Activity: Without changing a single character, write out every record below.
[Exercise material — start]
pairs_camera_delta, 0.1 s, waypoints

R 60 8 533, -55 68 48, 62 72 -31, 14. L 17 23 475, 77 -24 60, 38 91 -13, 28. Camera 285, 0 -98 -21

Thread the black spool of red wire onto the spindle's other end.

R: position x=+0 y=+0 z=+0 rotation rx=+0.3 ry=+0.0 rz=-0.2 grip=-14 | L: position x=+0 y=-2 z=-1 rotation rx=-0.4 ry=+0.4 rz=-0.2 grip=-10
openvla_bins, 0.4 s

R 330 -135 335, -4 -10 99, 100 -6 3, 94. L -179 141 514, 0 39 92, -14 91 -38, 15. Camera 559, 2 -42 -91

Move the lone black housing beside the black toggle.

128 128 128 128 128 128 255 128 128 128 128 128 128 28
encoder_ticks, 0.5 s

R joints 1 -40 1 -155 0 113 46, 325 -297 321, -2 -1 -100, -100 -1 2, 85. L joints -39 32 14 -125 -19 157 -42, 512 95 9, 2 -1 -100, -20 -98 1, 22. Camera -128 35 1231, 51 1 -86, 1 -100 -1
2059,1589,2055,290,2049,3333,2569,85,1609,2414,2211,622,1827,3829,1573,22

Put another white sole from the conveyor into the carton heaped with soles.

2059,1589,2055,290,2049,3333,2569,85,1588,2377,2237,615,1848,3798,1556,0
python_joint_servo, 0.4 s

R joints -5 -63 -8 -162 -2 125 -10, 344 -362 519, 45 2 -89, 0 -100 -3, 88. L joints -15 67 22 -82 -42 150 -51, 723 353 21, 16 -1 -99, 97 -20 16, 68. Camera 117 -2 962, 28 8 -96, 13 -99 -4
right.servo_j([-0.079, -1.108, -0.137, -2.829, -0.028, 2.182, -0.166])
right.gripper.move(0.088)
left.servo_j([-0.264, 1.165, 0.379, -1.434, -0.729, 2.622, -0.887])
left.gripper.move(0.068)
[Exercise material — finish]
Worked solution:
pairs_camera_delta, 0.1 s, waypoints

R 60 8 533, -55 68 48, 62 72 -31, 14. L 17 23 475, 77 -24 60, 38 91 -13, 28. Camera 285, 0 -98 -21

Thread the black spool of red wire onto the spindle's other end.

R: position x=+0 y=+0 z=+0 rotation rx=+0.3 ry=+0.0 rz=-0.2 grip=-14 | L: position x=+0 y=-2 z=-1 rotation rx=-0.4 ry=+0.4 rz=-0.2 grip=-10
openvla_bins, 0.4 s

R 330 -135 335, -4 -10 99, 100 -6 3, 94. L -179 141 514, 0 39 92, -14 91 -38, 15. Camera 559, 2 -42 -91

Move the lone black housing beside the black toggle.

128 128 128 128 128 128 255 128 128 128 128 128 128 28
encoder_ticks, 0.5 s

R joints 1 -40 1 -155 0 113 46, 325 -297 321, -2 -1 -100, -100 -1 2, 85. L joints -39 32 14 -125 -19 157 -42, 512 95 9, 2 -1 -100, -20 -98 1, 22. Camera -128 35 1231, 51 1 -86, 1 -100 -1
2059,1589,2055,290,2049,3333,2569,85,1609,2414,2211,622,1827,3829,1573,22

Put another white sole from the conveyor into the carton heaped with soles.

2059,1589,2055,290,2049,3333,2569,85,1588,2377,2237,615,1848,3798,1556,0
python_joint_servo, 0.4 s

R joints -5 -63 -8 -162 -2 125 -10, 344 -362 519, 45 2 -89, 0 -100 -3, 88. L joints -15 67 22 -82 -42 150 -51, 723 353 21, 16 -1 -99, 97 -20 16, 68. Camera 117 -2 962, 28 8 -96, 13 -99 -4
right.servo_j([-0.079, -1.108, -0.137, -2.829, -0.028, 2.182, -0.166])
right.gripper.move(0.088)
left.servo_j([-0.264, 1.165, 0.379, -1.434, -0.729, 2.622, -0.887])
left.gripper.move(0.068)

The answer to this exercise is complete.